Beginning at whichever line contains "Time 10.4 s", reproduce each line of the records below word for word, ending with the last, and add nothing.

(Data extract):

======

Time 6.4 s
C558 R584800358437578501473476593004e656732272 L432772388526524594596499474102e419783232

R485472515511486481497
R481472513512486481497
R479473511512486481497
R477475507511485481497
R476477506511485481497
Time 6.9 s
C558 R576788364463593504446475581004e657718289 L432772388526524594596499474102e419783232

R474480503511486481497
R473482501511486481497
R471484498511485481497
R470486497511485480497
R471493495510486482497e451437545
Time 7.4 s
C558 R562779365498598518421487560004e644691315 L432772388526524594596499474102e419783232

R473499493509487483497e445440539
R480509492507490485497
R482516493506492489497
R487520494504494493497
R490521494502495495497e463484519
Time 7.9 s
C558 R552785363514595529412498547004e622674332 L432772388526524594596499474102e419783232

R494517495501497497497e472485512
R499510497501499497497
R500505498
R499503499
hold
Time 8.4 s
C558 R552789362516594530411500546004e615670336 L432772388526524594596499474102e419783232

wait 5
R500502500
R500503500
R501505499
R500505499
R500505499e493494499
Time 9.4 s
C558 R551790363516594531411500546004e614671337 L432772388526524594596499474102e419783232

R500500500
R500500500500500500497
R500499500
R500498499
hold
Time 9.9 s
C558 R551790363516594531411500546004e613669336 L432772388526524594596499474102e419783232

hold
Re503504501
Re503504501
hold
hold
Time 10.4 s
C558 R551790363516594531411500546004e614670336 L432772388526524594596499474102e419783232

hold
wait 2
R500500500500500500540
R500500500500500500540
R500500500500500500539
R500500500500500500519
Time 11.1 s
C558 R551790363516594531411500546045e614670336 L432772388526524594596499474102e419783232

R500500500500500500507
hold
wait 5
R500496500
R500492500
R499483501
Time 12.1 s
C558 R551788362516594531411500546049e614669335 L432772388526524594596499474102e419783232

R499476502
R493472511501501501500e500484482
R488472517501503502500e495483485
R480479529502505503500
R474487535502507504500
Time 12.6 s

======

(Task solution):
Time 10.4 s
C558 R551790363516594531411500546004e614670336 L432772388526524594596499474102e419783232

hold
wait 2
R500500500500500500540
R500500500500500500540
R500500500500500500539
R500500500500500500519
Time 11.1 s
C558 R551790363516594531411500546045e614670336 L432772388526524594596499474102e419783232

R500500500500500500507
hold
wait 5
R500496500
R500492500
R499483501
Time 12.1 s
C558 R551788362516594531411500546049e614669335 L432772388526524594596499474102e419783232

R499476502
R493472511501501501500e500484482
R488472517501503502500e495483485
R480479529502505503500
R474487535502507504500
Time 12.6 s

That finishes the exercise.